Recently, in my work, I want to implement a counter in a multi-threaded program. I found that in my GCC (3.4.5) there is a user space data type called atomic_t . But this, apparently, is not atomic.
I tested atomic_inc () / atomic_read () on an x86_64 machine with 12 cores, and the linux kernel is 2.6.9.
This is a demonstration. I add pthread_cond_t and pthread_cond_broadcast to increase the degree of concurrency.
#include <stdio.h> #include <stdlib.h> #include <unistd.h> #include <stdint.h> #include <pthread.h> #include <asm/atomic.h> atomic_t atomic_count; pthread_cond_t g_cond; pthread_mutex_t g_mutex; void* thread_func(void*p) { pthread_mutex_t* lock = (pthread_mutex_t*)p; pthread_mutex_lock(lock); pthread_cond_wait(&g_cond, lock); pthread_mutex_unlock(lock); for (int i=0;i<20000;++i){ atomic_inc(&atomic_count); } return NULL; } #define THRD_NUM 15 int main() { atomic_set(&atomic_count, 0); pthread_cond_init(&g_cond, NULL); pthread_mutex_init(&g_mutex, NULL); pthread_t pid[THRD_NUM]; for (int i=0; i<THRD_NUM; i++) { pthread_create(&pid[i], NULL, thread_func, &g_mutex); } sleep(3); pthread_cond_broadcast(&g_cond); for (int i=0; i<THRD_NUM; i++) { pthread_join(pid[i], NULL); } long ans = atomic_read(&atomic_count); printf("atomic_count:%ld \n", ans); }
The expected result is 300,000, but we always get 270,000+ or ββ280,000+ instead. I found an implementation of atomic_inc ()

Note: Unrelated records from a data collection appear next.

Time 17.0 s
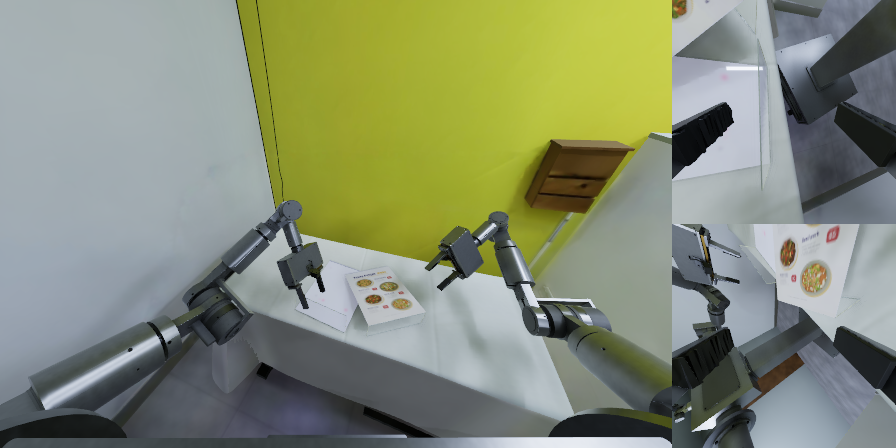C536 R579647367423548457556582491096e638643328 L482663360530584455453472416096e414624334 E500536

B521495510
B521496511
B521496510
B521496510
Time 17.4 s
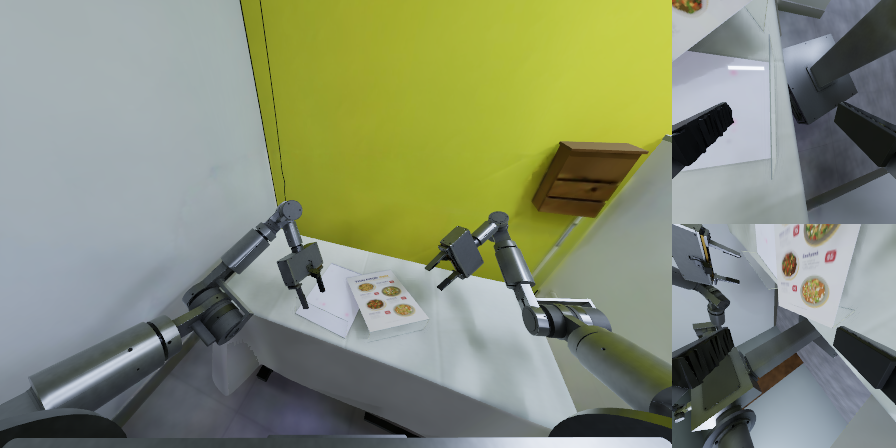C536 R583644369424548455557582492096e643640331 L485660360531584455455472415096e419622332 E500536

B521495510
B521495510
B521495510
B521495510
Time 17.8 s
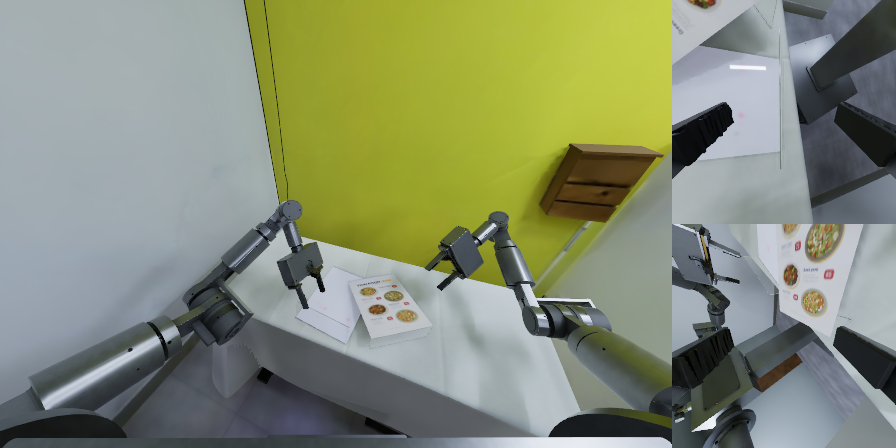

static __inline__ void atomic_inc(atomic_t *v) { __asm__ __volatile__( LOCK "incl %0" :"=m" (v->counter) :"m" (v->counter)); }
According to Intel, the LOCK prefix has the semantics of a complete barrier. Does this mean that the program output has nothing to do with the reordering of commands?
Moreover, I found an interesting phenomenon. If I set THRD_NUM to less than 12 (my machine core number), the error will be less. I think this could be caused by context switching. But I have no idea how this happened. Can anybody help me? Thanks!